Verbetering waterkwaliteit zwakt af
Het overschot aan stikstof en fosfor in het oppervlaktewater kan leiden tot giftige algenbloei, vissterfte en een afnemende biodiversiteit. De geselecteerde meetlocaties met een voldoende lange meetreeks (145 locaties) laten een langzame verbetering van de waterkwaliteit zien. Het gevoerde mestbeleid heeft dus effect, maar de dalende trends lijken in de meer recentere jaren af te zwakken. In een aantal wateren blijkt uit de trend dat de waterkwaliteit zelfs achteruitgaat en op de helft van de locaties voldoen de concentraties dus nog niet aan de gestelde doelen.
Metingen nuttig voor mestbeleid
Met de gegevens uit het meetnet worden toestand- en trendanalyses uitgevoerd.
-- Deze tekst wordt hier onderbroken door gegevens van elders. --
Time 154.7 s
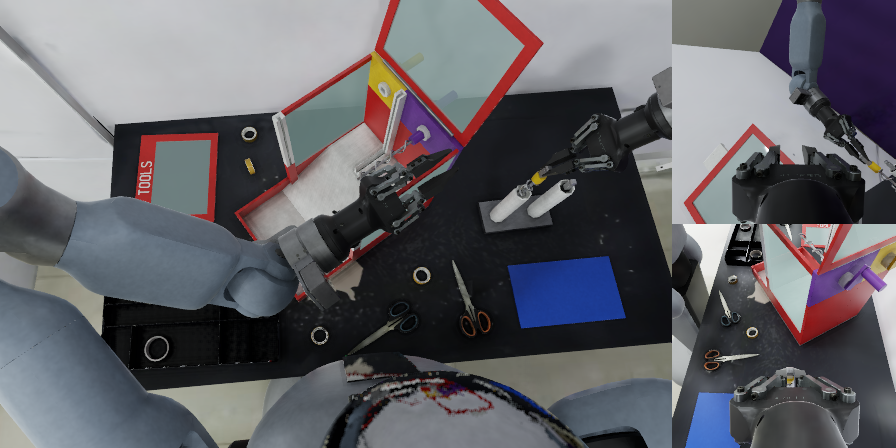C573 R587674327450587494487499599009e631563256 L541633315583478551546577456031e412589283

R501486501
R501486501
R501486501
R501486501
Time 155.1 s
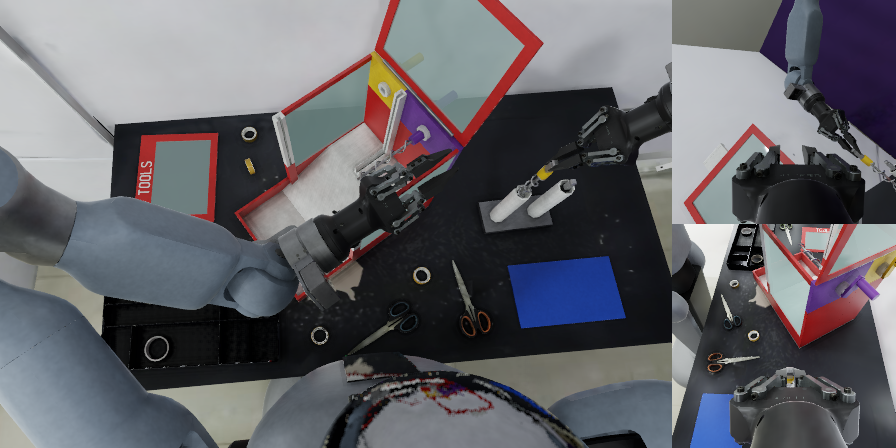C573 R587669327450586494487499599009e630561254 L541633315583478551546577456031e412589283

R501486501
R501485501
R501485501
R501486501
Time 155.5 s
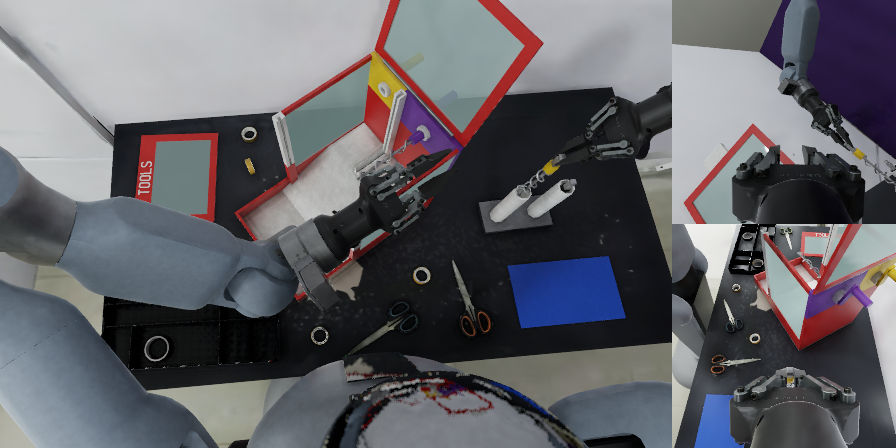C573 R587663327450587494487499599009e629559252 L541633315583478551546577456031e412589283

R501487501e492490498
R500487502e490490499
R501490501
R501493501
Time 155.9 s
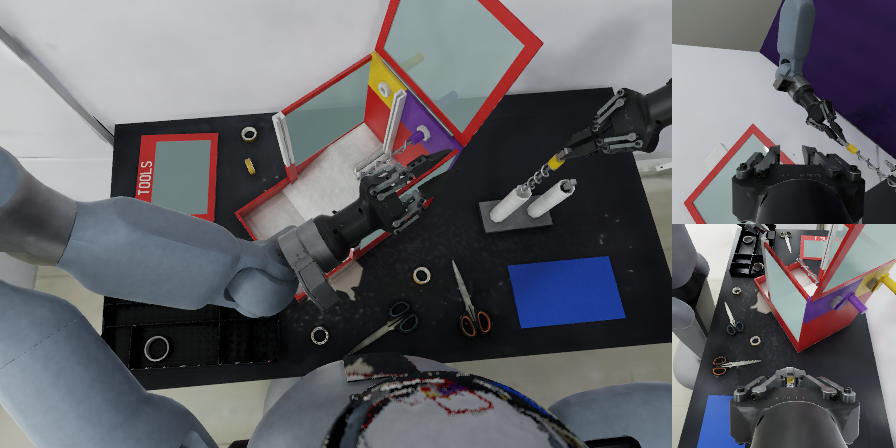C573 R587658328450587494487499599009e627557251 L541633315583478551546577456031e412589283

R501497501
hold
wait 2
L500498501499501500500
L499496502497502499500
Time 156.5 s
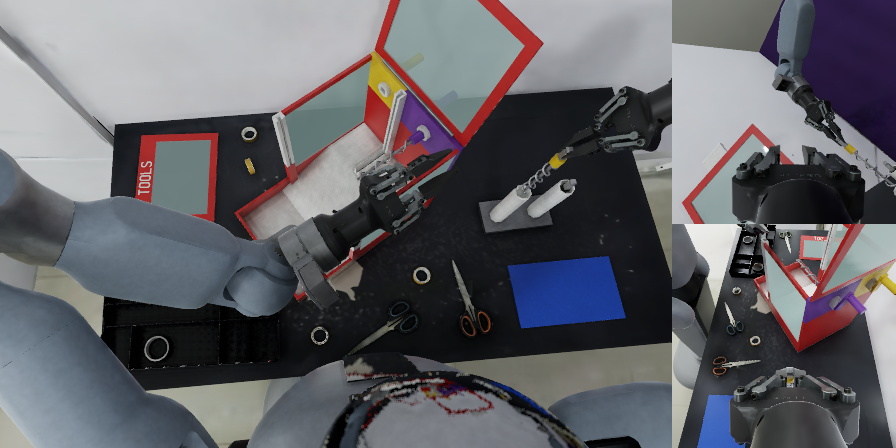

Deze analyses kunnen worden gebruikt bij verkenningen naar regionaal waterbeheer en voor nationale en EU-rapportages, zoals de Evaluatie van de Meststoffenwet en de Nitraatrichtlijnrapportage.
Ondanks dat het mestbeleid in het algemeen effectief bijdraagt aan de waterkwaliteit, is voor het halen van de waterschapsnormen en/of het ombuigen van opwaartse trends voor veel gebieden nog een extra inspanning nodig en komt de KRW- deadline van 2027 te vroeg. De Unie van Waterschappen roept het ministerie van LVVN dan ook op dit jaar nog maatregelen op te nemen in het achtste Actieprogramma Nitraatrichtlijn om te voorkomen dat nutriënten in het water terechtkomen.